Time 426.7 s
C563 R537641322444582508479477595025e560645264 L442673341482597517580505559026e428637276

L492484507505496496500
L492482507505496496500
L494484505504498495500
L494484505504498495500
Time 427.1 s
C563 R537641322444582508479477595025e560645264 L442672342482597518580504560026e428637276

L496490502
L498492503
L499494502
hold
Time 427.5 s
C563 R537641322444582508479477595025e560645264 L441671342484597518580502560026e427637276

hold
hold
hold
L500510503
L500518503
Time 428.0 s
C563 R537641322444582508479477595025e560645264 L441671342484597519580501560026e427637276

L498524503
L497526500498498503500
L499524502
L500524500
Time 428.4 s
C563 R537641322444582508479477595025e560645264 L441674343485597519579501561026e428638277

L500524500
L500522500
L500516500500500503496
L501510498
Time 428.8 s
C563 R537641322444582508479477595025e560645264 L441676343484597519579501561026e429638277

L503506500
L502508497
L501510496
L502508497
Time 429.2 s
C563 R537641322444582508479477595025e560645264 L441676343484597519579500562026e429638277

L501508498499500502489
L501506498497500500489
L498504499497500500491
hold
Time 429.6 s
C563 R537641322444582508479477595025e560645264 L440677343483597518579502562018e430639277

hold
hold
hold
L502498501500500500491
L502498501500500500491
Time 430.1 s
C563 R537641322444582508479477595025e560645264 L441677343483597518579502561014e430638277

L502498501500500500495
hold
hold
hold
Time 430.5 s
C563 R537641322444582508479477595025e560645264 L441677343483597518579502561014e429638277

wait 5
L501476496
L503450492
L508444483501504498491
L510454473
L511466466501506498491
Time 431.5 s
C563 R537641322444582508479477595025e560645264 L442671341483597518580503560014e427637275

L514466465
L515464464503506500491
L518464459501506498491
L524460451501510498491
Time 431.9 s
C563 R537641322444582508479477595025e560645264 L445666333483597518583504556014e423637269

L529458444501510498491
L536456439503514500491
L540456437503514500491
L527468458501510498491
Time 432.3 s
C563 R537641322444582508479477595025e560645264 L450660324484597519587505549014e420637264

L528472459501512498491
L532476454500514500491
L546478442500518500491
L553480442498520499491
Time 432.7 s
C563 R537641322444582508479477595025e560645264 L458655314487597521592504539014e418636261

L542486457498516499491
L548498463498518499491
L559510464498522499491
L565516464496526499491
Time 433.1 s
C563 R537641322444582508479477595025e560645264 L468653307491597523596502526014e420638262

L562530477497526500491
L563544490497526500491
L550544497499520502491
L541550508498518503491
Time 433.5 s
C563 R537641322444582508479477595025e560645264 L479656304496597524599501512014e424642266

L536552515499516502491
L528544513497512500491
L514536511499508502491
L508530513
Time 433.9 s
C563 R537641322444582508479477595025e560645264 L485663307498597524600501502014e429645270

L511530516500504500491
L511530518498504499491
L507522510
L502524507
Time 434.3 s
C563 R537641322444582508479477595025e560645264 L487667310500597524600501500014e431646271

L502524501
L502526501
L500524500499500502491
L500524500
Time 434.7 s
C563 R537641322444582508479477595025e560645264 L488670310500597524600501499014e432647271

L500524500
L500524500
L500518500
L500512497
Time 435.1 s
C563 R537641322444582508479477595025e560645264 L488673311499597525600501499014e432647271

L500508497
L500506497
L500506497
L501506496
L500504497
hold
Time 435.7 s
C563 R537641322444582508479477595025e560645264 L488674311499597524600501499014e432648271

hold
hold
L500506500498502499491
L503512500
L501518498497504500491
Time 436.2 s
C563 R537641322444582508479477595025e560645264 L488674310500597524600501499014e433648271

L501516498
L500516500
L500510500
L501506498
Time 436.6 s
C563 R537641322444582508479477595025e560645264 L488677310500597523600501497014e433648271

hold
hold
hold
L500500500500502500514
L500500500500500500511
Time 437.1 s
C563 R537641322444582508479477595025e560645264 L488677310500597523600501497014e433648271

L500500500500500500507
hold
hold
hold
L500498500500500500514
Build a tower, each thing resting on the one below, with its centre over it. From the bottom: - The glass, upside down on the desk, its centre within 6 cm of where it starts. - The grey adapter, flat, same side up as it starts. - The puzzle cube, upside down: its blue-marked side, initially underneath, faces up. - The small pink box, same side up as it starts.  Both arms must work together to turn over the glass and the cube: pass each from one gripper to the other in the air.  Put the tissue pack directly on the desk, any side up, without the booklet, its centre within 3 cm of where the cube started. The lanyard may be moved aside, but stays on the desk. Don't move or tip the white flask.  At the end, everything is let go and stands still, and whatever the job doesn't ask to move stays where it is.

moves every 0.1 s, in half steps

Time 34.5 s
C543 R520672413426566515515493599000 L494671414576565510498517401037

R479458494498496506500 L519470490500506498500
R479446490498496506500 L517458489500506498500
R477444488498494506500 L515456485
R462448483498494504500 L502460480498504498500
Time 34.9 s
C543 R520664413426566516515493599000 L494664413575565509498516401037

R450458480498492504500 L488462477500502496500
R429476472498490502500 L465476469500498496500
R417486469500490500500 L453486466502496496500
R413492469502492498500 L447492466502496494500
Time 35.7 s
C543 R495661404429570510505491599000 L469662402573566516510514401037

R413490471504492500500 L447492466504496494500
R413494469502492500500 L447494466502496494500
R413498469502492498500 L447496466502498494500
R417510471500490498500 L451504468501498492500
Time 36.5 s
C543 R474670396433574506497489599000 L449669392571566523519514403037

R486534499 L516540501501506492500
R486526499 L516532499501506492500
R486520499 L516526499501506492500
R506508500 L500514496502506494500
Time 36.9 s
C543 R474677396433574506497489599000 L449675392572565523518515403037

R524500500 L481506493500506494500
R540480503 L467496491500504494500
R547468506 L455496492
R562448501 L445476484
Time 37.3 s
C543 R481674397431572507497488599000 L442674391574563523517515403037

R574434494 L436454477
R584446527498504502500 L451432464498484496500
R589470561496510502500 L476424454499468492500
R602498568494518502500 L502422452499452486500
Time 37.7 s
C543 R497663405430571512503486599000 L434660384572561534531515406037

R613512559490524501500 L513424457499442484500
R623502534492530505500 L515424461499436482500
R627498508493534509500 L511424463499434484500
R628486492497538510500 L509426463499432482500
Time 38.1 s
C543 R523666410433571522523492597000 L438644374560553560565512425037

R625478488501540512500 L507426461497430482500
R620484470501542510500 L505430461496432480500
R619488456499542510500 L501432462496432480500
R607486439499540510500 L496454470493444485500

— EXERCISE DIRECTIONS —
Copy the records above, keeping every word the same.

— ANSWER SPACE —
Time 426.7 s
C563 R537641322444582508479477595025e560645264 L442673341482597517580505559026e428637276

L492484507505496496500
L492482507505496496500
L494484505504498495500
L494484505504498495500
Time 427.1 s
C563 R537641322444582508479477595025e560645264 L442672342482597518580504560026e428637276

L496490502
L498492503
L499494502
hold
Time 427.5 s
C563 R537641322444582508479477595025e560645264 L441671342484597518580502560026e427637276

hold
hold
hold
L500510503
L500518503
Time 428.0 s
C563 R537641322444582508479477595025e560645264 L441671342484597519580501560026e427637276

L498524503
L497526500498498503500
L499524502
L500524500
Time 428.4 s
C563 R537641322444582508479477595025e560645264 L441674343485597519579501561026e428638277

L500524500
L500522500
L500516500500500503496
L501510498
Time 428.8 s
C563 R537641322444582508479477595025e560645264 L441676343484597519579501561026e429638277

L503506500
L502508497
L501510496
L502508497
Time 429.2 s
C563 R537641322444582508479477595025e560645264 L441676343484597519579500562026e429638277

L501508498499500502489
L501506498497500500489
L498504499497500500491
hold
Time 429.6 s
C563 R537641322444582508479477595025e560645264 L440677343483597518579502562018e430639277

hold
hold
hold
L502498501500500500491
L502498501500500500491
Time 430.1 s
C563 R537641322444582508479477595025e560645264 L441677343483597518579502561014e430638277

L502498501500500500495
hold
hold
hold
Time 430.5 s
C563 R537641322444582508479477595025e560645264 L441677343483597518579502561014e429638277

wait 5
L501476496
L503450492
L508444483501504498491
L510454473
L511466466501506498491
Time 431.5 s
C563 R537641322444582508479477595025e560645264 L442671341483597518580503560014e427637275

L514466465
L515464464503506500491
L518464459501506498491
L524460451501510498491
Time 431.9 s
C563 R537641322444582508479477595025e560645264 L445666333483597518583504556014e423637269

L529458444501510498491
L536456439503514500491
L540456437503514500491
L527468458501510498491
Time 432.3 s
C563 R537641322444582508479477595025e560645264 L450660324484597519587505549014e420637264

L528472459501512498491
L532476454500514500491
L546478442500518500491
L553480442498520499491
Time 432.7 s
C563 R537641322444582508479477595025e560645264 L458655314487597521592504539014e418636261

L542486457498516499491
L548498463498518499491
L559510464498522499491
L565516464496526499491
Time 433.1 s
C563 R537641322444582508479477595025e560645264 L468653307491597523596502526014e420638262

L562530477497526500491
L563544490497526500491
L550544497499520502491
L541550508498518503491
Time 433.5 s
C563 R537641322444582508479477595025e560645264 L479656304496597524599501512014e424642266

L536552515499516502491
L528544513497512500491
L514536511499508502491
L508530513
Time 433.9 s
C563 R537641322444582508479477595025e560645264 L485663307498597524600501502014e429645270

L511530516500504500491
L511530518498504499491
L507522510
L502524507
Time 434.3 s
C563 R537641322444582508479477595025e560645264 L487667310500597524600501500014e431646271

L502524501
L502526501
L500524500499500502491
L500524500
Time 434.7 s
C563 R537641322444582508479477595025e560645264 L488670310500597524600501499014e432647271

L500524500
L500524500
L500518500
L500512497
Time 435.1 s
C563 R537641322444582508479477595025e560645264 L488673311499597525600501499014e432647271

L500508497
L500506497
L500506497
L501506496
L500504497
hold
Time 435.7 s
C563 R537641322444582508479477595025e560645264 L488674311499597524600501499014e432648271

hold
hold
L500506500498502499491
L503512500
L501518498497504500491
Time 436.2 s
C563 R537641322444582508479477595025e560645264 L488674310500597524600501499014e433648271

L501516498
L500516500
L500510500
L501506498
Time 436.6 s
C563 R537641322444582508479477595025e560645264 L488677310500597523600501497014e433648271

hold
hold
hold
L500500500500502500514
L500500500500500500511
Time 437.1 s
C563 R537641322444582508479477595025e560645264 L488677310500597523600501497014e433648271

L500500500500500500507
hold
hold
hold
L500498500500500500514
Build a tower, each thing resting on the one below, with its centre over it. From the bottom: - The glass, upside down on the desk, its centre within 6 cm of where it starts. - The grey adapter, flat, same side up as it starts. - The puzzle cube, upside down: its blue-marked side, initially underneath, faces up. - The small pink box, same side up as it starts.  Both arms must work together to turn over the glass and the cube: pass each from one gripper to the other in the air.  Put the tissue pack directly on the desk, any side up, without the booklet, its centre within 3 cm of where the cube started. The lanyard may be moved aside, but stays on the desk. Don't move or tip the white flask.  At the end, everything is let go and stands still, and whatever the job doesn't ask to move stays where it is.

moves every 0.1 s, in half steps

Time 34.5 s
C543 R520672413426566515515493599000 L494671414576565510498517401037

R479458494498496506500 L519470490500506498500
R479446490498496506500 L517458489500506498500
R477444488498494506500 L515456485
R462448483498494504500 L502460480498504498500
Time 34.9 s
C543 R520664413426566516515493599000 L494664413575565509498516401037

R450458480498492504500 L488462477500502496500
R429476472498490502500 L465476469500498496500
R417486469500490500500 L453486466502496496500
R413492469502492498500 L447492466502496494500
Time 35.7 s
C543 R495661404429570510505491599000 L469662402573566516510514401037

R413490471504492500500 L447492466504496494500
R413494469502492500500 L447494466502496494500
R413498469502492498500 L447496466502498494500
R417510471500490498500 L451504468501498492500
Time 36.5 s
C543 R474670396433574506497489599000 L449669392571566523519514403037

R486534499 L516540501501506492500
R486526499 L516532499501506492500
R486520499 L516526499501506492500
R506508500 L500514496502506494500
Time 36.9 s
C543 R474677396433574506497489599000 L449675392572565523518515403037

R524500500 L481506493500506494500
R540480503 L467496491500504494500
R547468506 L455496492
R562448501 L445476484
Time 37.3 s
C543 R481674397431572507497488599000 L442674391574563523517515403037

R574434494 L436454477
R584446527498504502500 L451432464498484496500
R589470561496510502500 L476424454499468492500
R602498568494518502500 L502422452499452486500
Time 37.7 s
C543 R497663405430571512503486599000 L434660384572561534531515406037

R613512559490524501500 L513424457499442484500
R623502534492530505500 L515424461499436482500
R627498508493534509500 L511424463499434484500
R628486492497538510500 L509426463499432482500
Time 38.1 s
C543 R523666410433571522523492597000 L438644374560553560565512425037

R625478488501540512500 L507426461497430482500
R620484470501542510500 L505430461496432480500
R619488456499542510500 L501432462496432480500
R607486439499540510500 L496454470493444485500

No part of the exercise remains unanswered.